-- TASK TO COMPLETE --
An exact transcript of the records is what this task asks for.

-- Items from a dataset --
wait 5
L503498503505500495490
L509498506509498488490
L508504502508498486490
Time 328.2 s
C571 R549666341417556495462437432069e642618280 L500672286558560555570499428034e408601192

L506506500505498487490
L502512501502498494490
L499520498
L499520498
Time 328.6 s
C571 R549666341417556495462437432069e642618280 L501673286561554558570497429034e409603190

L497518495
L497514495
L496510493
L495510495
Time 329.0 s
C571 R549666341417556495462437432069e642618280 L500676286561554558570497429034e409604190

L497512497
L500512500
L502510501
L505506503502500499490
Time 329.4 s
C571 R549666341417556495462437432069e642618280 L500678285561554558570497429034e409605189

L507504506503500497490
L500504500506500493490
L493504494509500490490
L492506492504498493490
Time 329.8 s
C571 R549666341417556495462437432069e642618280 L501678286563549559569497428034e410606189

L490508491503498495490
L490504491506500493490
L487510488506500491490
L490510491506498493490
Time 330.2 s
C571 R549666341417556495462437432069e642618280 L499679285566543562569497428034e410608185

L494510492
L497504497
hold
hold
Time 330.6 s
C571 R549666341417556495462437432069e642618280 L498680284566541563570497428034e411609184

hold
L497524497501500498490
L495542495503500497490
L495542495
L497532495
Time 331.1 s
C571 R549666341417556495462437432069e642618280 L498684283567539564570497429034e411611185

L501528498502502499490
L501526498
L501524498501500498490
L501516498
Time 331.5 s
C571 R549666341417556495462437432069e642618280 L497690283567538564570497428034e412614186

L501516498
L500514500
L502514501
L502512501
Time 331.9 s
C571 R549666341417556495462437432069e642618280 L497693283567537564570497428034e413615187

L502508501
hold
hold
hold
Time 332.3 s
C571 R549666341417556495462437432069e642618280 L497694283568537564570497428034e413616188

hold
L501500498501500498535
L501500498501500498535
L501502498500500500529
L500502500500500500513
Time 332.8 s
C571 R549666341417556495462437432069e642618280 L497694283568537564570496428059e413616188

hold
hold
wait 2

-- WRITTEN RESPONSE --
wait 5
L503498503505500495490
L509498506509498488490
L508504502508498486490
Time 328.2 s
C571 R549666341417556495462437432069e642618280 L500672286558560555570499428034e408601192

L506506500505498487490
L502512501502498494490
L499520498
L499520498
Time 328.6 s
C571 R549666341417556495462437432069e642618280 L501673286561554558570497429034e409603190

L497518495
L497514495
L496510493
L495510495
Time 329.0 s
C571 R549666341417556495462437432069e642618280 L500676286561554558570497429034e409604190

L497512497
L500512500
L502510501
L505506503502500499490
Time 329.4 s
C571 R549666341417556495462437432069e642618280 L500678285561554558570497429034e409605189

L507504506503500497490
L500504500506500493490
L493504494509500490490
L492506492504498493490
Time 329.8 s
C571 R549666341417556495462437432069e642618280 L501678286563549559569497428034e410606189

L490508491503498495490
L490504491506500493490
L487510488506500491490
L490510491506498493490
Time 330.2 s
C571 R549666341417556495462437432069e642618280 L499679285566543562569497428034e410608185

L494510492
L497504497
hold
hold
Time 330.6 s
C571 R549666341417556495462437432069e642618280 L498680284566541563570497428034e411609184

hold
L497524497501500498490
L495542495503500497490
L495542495
L497532495
Time 331.1 s
C571 R549666341417556495462437432069e642618280 L498684283567539564570497429034e411611185

L501528498502502499490
L501526498
L501524498501500498490
L501516498
Time 331.5 s
C571 R549666341417556495462437432069e642618280 L497690283567538564570497428034e412614186

L501516498
L500514500
L502514501
L502512501
Time 331.9 s
C571 R549666341417556495462437432069e642618280 L497693283567537564570497428034e413615187

L502508501
hold
hold
hold
Time 332.3 s
C571 R549666341417556495462437432069e642618280 L497694283568537564570497428034e413616188

hold
L501500498501500498535
L501500498501500498535
L501502498500500500529
L500502500500500500513
Time 332.8 s
C571 R549666341417556495462437432069e642618280 L497694283568537564570496428059e413616188

hold
hold
wait 2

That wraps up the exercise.